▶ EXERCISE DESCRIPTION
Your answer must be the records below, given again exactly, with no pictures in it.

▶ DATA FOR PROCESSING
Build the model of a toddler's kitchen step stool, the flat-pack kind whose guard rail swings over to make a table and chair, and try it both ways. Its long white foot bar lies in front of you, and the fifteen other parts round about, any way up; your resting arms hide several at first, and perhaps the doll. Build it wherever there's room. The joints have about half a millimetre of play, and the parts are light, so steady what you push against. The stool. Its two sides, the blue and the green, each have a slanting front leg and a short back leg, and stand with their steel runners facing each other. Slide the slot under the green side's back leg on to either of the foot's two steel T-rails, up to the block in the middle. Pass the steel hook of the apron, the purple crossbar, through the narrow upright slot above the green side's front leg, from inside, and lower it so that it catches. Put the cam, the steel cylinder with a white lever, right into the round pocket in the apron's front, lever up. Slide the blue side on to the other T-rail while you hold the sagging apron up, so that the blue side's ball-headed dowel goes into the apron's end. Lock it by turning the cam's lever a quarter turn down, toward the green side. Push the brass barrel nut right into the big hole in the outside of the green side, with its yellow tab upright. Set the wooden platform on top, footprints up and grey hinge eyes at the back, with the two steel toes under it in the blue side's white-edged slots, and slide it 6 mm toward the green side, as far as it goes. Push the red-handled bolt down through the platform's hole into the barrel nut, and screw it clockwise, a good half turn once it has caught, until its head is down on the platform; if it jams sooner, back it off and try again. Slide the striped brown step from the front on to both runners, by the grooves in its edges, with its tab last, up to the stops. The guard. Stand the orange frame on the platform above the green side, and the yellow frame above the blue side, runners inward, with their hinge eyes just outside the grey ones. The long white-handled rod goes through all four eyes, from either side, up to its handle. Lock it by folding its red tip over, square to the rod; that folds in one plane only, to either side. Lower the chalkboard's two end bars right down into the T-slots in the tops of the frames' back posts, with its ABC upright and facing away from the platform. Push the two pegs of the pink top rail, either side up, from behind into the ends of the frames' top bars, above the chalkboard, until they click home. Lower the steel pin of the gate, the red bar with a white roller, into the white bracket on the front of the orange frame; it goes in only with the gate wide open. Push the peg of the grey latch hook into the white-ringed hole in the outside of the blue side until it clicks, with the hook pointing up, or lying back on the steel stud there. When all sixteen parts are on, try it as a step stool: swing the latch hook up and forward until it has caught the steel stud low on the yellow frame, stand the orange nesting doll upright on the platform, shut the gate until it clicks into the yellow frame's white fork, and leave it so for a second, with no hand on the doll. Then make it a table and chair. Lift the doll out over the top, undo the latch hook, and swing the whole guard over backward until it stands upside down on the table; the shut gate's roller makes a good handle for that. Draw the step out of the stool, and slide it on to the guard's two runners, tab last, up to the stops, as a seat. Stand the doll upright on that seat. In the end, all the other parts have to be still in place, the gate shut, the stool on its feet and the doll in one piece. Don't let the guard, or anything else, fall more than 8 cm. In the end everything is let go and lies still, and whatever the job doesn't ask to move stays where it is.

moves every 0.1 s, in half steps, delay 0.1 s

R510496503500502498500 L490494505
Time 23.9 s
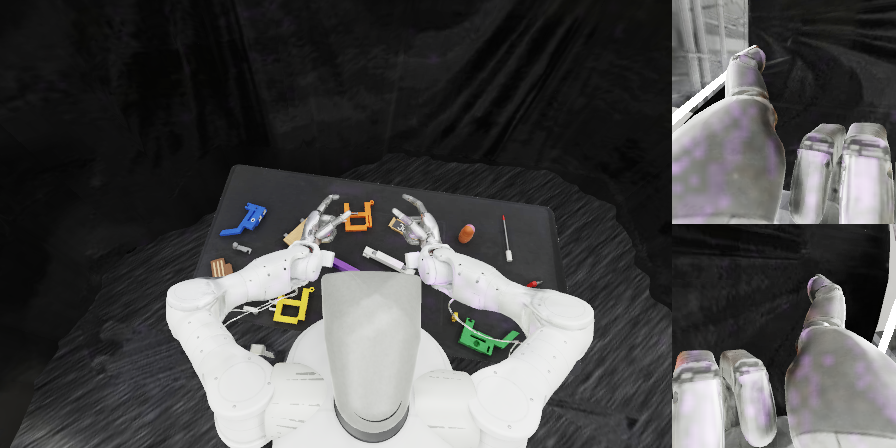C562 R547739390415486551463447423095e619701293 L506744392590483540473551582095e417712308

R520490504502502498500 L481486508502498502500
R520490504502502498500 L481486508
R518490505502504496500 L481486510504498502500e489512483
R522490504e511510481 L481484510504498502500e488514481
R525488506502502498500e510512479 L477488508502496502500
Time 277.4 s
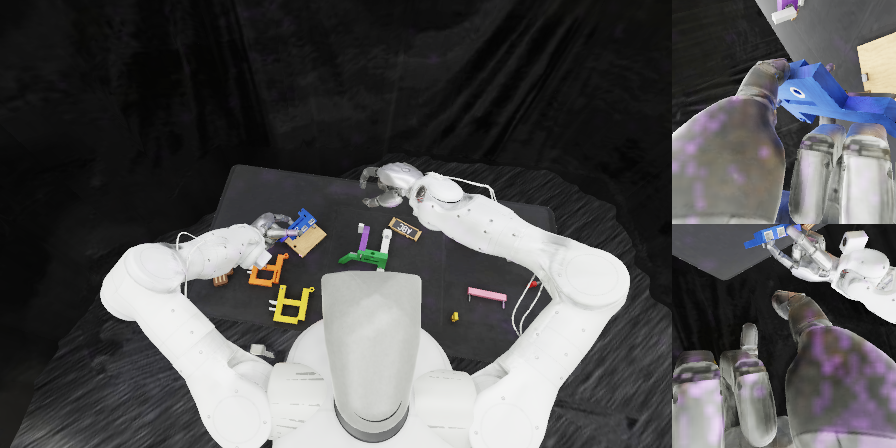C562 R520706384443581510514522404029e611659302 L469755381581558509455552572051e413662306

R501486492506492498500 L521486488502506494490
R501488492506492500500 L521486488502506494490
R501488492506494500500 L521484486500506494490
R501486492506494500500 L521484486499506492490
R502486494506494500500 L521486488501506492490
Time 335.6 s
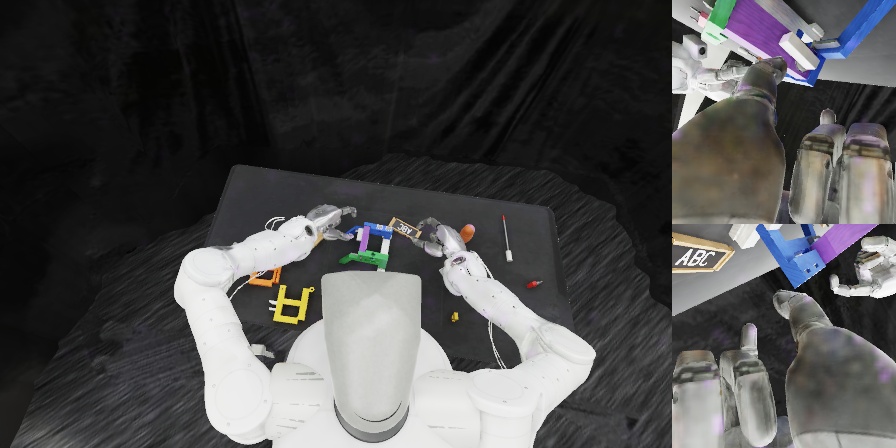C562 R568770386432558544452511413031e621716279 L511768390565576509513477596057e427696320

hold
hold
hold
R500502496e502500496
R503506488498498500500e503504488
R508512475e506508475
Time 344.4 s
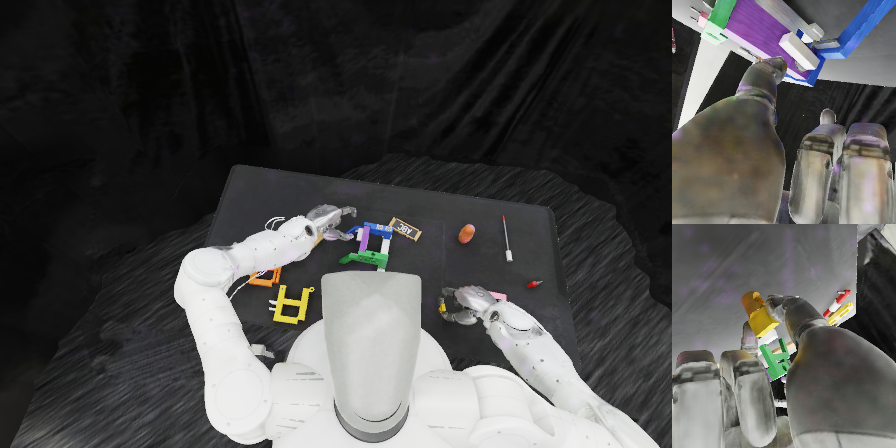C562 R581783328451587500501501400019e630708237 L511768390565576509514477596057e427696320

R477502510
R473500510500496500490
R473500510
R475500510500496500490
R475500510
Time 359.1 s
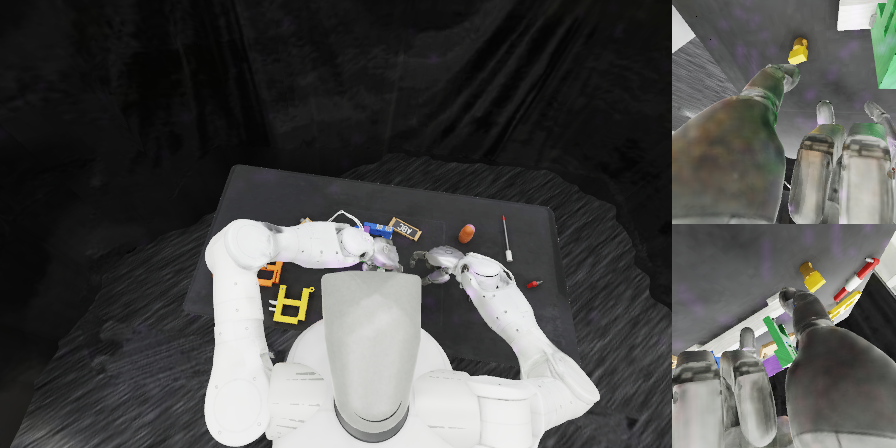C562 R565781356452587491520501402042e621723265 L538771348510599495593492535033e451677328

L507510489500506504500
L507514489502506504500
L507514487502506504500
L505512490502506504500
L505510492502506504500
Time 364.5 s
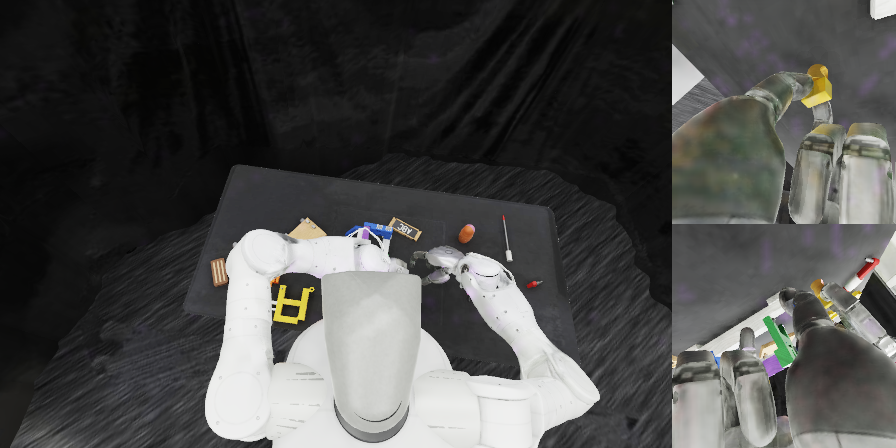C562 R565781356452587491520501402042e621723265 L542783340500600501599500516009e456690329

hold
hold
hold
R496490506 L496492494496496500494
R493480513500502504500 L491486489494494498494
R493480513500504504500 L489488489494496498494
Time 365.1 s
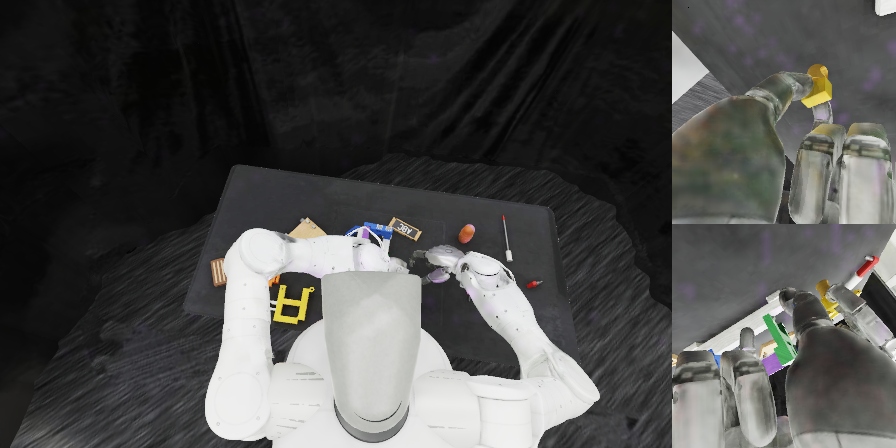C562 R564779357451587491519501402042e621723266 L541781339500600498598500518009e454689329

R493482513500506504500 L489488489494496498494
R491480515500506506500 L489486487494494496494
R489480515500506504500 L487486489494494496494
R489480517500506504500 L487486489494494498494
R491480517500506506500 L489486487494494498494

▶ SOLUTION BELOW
Build the model of a toddler's kitchen step stool, the flat-pack kind whose guard rail swings over to make a table and chair, and try it both ways. Its long white foot bar lies in front of you, and the fifteen other parts round about, any way up; your resting arms hide several at first, and perhaps the doll. Build it wherever there's room. The joints have about half a millimetre of play, and the parts are light, so steady what you push against. The stool. Its two sides, the blue and the green, each have a slanting front leg and a short back leg, and stand with their steel runners facing each other. Slide the slot under the green side's back leg on to either of the foot's two steel T-rails, up to the block in the middle. Pass the steel hook of the apron, the purple crossbar, through the narrow upright slot above the green side's front leg, from inside, and lower it so that it catches. Put the cam, the steel cylinder with a white lever, right into the round pocket in the apron's front, lever up. Slide the blue side on to the other T-rail while you hold the sagging apron up, so that the blue side's ball-headed dowel goes into the apron's end. Lock it by turning the cam's lever a quarter turn down, toward the green side. Push the brass barrel nut right into the big hole in the outside of the green side, with its yellow tab upright. Set the wooden platform on top, footprints up and grey hinge eyes at the back, with the two steel toes under it in the blue side's white-edged slots, and slide it 6 mm toward the green side, as far as it goes. Push the red-handled bolt down through the platform's hole into the barrel nut, and screw it clockwise, a good half turn once it has caught, until its head is down on the platform; if it jams sooner, back it off and try again. Slide the striped brown step from the front on to both runners, by the grooves in its edges, with its tab last, up to the stops. The guard. Stand the orange frame on the platform above the green side, and the yellow frame above the blue side, runners inward, with their hinge eyes just outside the grey ones. The long white-handled rod goes through all four eyes, from either side, up to its handle. Lock it by folding its red tip over, square to the rod; that folds in one plane only, to either side. Lower the chalkboard's two end bars right down into the T-slots in the tops of the frames' back posts, with its ABC upright and facing away from the platform. Push the two pegs of the pink top rail, either side up, from behind into the ends of the frames' top bars, above the chalkboard, until they click home. Lower the steel pin of the gate, the red bar with a white roller, into the white bracket on the front of the orange frame; it goes in only with the gate wide open. Push the peg of the grey latch hook into the white-ringed hole in the outside of the blue side until it clicks, with the hook pointing up, or lying back on the steel stud there. When all sixteen parts are on, try it as a step stool: swing the latch hook up and forward until it has caught the steel stud low on the yellow frame, stand the orange nesting doll upright on the platform, shut the gate until it clicks into the yellow frame's white fork, and leave it so for a second, with no hand on the doll. Then make it a table and chair. Lift the doll out over the top, undo the latch hook, and swing the whole guard over backward until it stands upside down on the table; the shut gate's roller makes a good handle for that. Draw the step out of the stool, and slide it on to the guard's two runners, tab last, up to the stops, as a seat. Stand the doll upright on that seat. In the end, all the other parts have to be still in place, the gate shut, the stool on its feet and the doll in one piece. Don't let the guard, or anything else, fall more than 8 cm. In the end everything is let go and lies still, and whatever the job doesn't ask to move stays where it is.

moves every 0.1 s, in half steps, delay 0.1 s

R510496503500502498500 L490494505
Time 23.9 s
C562 R547739390415486551463447423095e619701293 L506744392590483540473551582095e417712308

R520490504502502498500 L481486508502498502500
R520490504502502498500 L481486508
R518490505502504496500 L481486510504498502500e489512483
R522490504e511510481 L481484510504498502500e488514481
R525488506502502498500e510512479 L477488508502496502500
Time 277.4 s
C562 R520706384443581510514522404029e611659302 L469755381581558509455552572051e413662306

R501486492506492498500 L521486488502506494490
R501488492506492500500 L521486488502506494490
R501488492506494500500 L521484486500506494490
R501486492506494500500 L521484486499506492490
R502486494506494500500 L521486488501506492490
Time 335.6 s
C562 R568770386432558544452511413031e621716279 L511768390565576509513477596057e427696320

hold
hold
hold
R500502496e502500496
R503506488498498500500e503504488
R508512475e506508475
Time 344.4 s
C562 R581783328451587500501501400019e630708237 L511768390565576509514477596057e427696320

R477502510
R473500510500496500490
R473500510
R475500510500496500490
R475500510
Time 359.1 s
C562 R565781356452587491520501402042e621723265 L538771348510599495593492535033e451677328

L507510489500506504500
L507514489502506504500
L507514487502506504500
L505512490502506504500
L505510492502506504500
Time 364.5 s
C562 R565781356452587491520501402042e621723265 L542783340500600501599500516009e456690329

hold
hold
hold
R496490506 L496492494496496500494
R493480513500502504500 L491486489494494498494
R493480513500504504500 L489488489494496498494
Time 365.1 s
C562 R564779357451587491519501402042e621723266 L541781339500600498598500518009e454689329

R493482513500506504500 L489488489494496498494
R491480515500506506500 L489486487494494496494
R489480515500506504500 L487486489494494496494
R489480517500506504500 L487486489494494498494
R491480517500506506500 L489486487494494498494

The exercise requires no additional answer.